Establishing a robust FtsZ based divisome for synthetic cell division

Project Summary 

The ultimate goal of bottom-up biology is to create a living cell from non-living (biological) matter. The definition of such a synthetic, living cell can be interpreted quite broad, but for the purposes of this project, it is defined as: a membrane-bound aqueous compartment, that can sustain itself in a non-equilibrium state, possesses a genome (or similar) encoding its components, is able to autonomously grow and divide into identical daughter cells, that senses and responds to its environment, and that is able to evolve across generations. Realistically, such a huge scientific endeavor can only be accomplished by collaboration of many labs, which is exactly the point of the EVOLF project.

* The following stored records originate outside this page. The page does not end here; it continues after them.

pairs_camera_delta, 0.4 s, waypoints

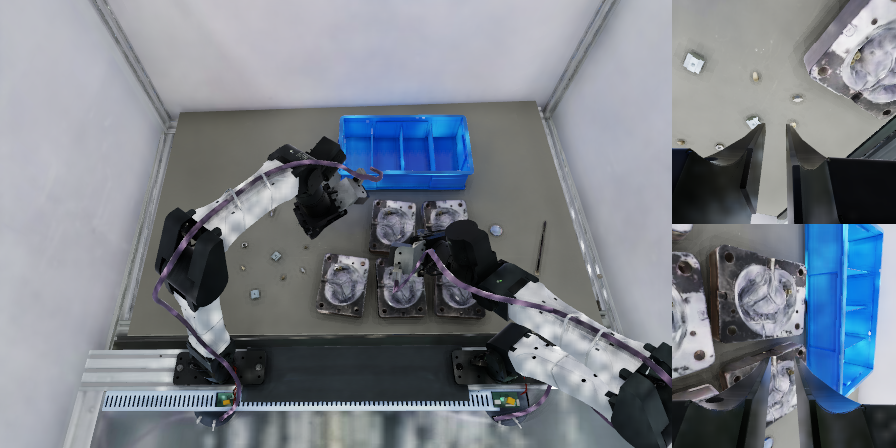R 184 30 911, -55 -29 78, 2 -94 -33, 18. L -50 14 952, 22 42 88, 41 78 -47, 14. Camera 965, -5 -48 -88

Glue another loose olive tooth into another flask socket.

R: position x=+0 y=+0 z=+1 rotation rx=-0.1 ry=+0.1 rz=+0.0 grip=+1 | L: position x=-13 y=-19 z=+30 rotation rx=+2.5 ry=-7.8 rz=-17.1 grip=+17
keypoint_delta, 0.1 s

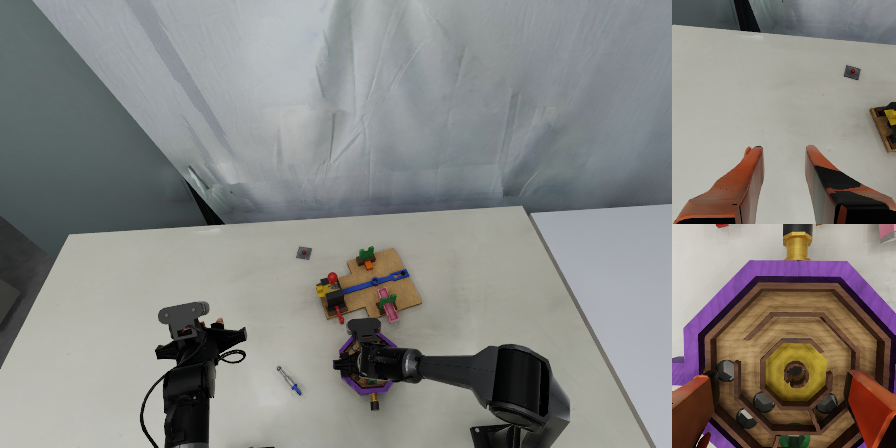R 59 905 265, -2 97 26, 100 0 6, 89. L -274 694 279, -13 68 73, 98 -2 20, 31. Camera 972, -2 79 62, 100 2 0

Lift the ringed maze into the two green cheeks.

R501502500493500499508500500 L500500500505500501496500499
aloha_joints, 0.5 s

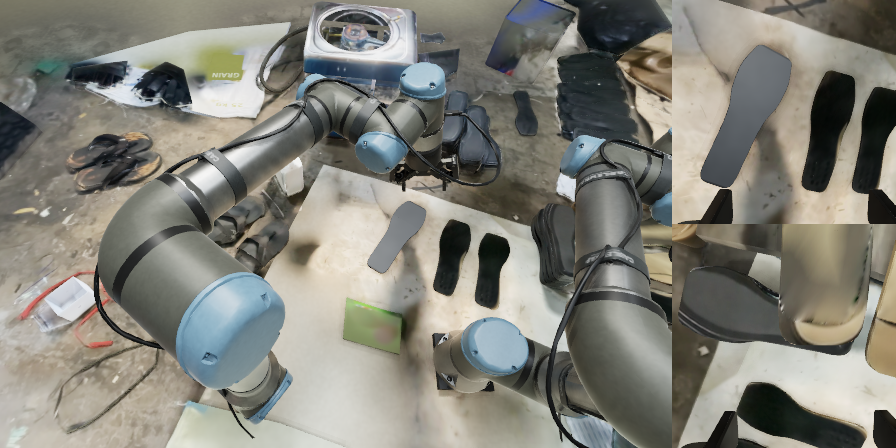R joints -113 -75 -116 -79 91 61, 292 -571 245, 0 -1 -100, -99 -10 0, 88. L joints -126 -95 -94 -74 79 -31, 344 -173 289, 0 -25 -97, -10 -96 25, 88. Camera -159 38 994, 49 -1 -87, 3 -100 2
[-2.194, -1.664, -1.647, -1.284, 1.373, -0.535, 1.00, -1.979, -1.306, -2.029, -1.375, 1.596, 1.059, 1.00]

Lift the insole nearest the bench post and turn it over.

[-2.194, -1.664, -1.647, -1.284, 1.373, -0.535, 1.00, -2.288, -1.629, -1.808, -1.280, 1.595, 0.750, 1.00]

As part of EVOLF, my project focuses on generating constricted liposomes, mimicking the final stages of cell division. For this, we draw inspiration from the divisome of the well-studied bacteria Escherichia coli.

In vivo, E. coli division starts with formation of the Z-ring at the midplane of the cell. The Z-ring consists of FtsZ filaments, anchored to the membrane via anchor proteins (FtsA, ZipA). It is positioned at the midplane via oscillations of the MinCDE system. Once formed, the Z-ring acts as a scaffold for recruitment of further divisome proteins. Once matured, the Z-ring contracts in concert with peptidoglycan synthesis, resulting in septum formation and in the end division.

In vitro, successful constriction of giant liposomes with a Z-ring has been achieved using FtsZ and FtsA expressed with cell-free expression systems. However, the mechanism by which FtsZ can constrict the membrane - as well as the required conditions - are largely unknown. The aims of this project are therefore as follows:

• To test FtsZ from different species for their ability to constrict liposomes, informed by bioinformatic analysis.

• To determine optimal conditions for FtsZ-mediated liposome constriction, aided by machine learning.

• To study the mechanism of force generation by FtsZ (in combination with FtsA).

• And finally, to integrate constriction with other functions of the synthetic cell: chromosome segregation and abscission.

To accomplish these goals, I will use a combination of protein purification and reconstitution, cell-free expression, GUV production techniques, microfluidics, light-microscopy, image flow cytometry and machine-learning assisted methods.

I have a joint position between Koenderink Lab and Dogterom Lab.

Figure 1 Schematic overview of the steps for division. The FtsZ system has been demonstrated to induce deformation of liposomes and constrict them, potentially it could also lead to equally sized daughters upon constriction by itself.

Figure 1 Confocal image of a liposome (magenta) constricted by cell-free expressed FtsZ (green) and FtsA (not labeled).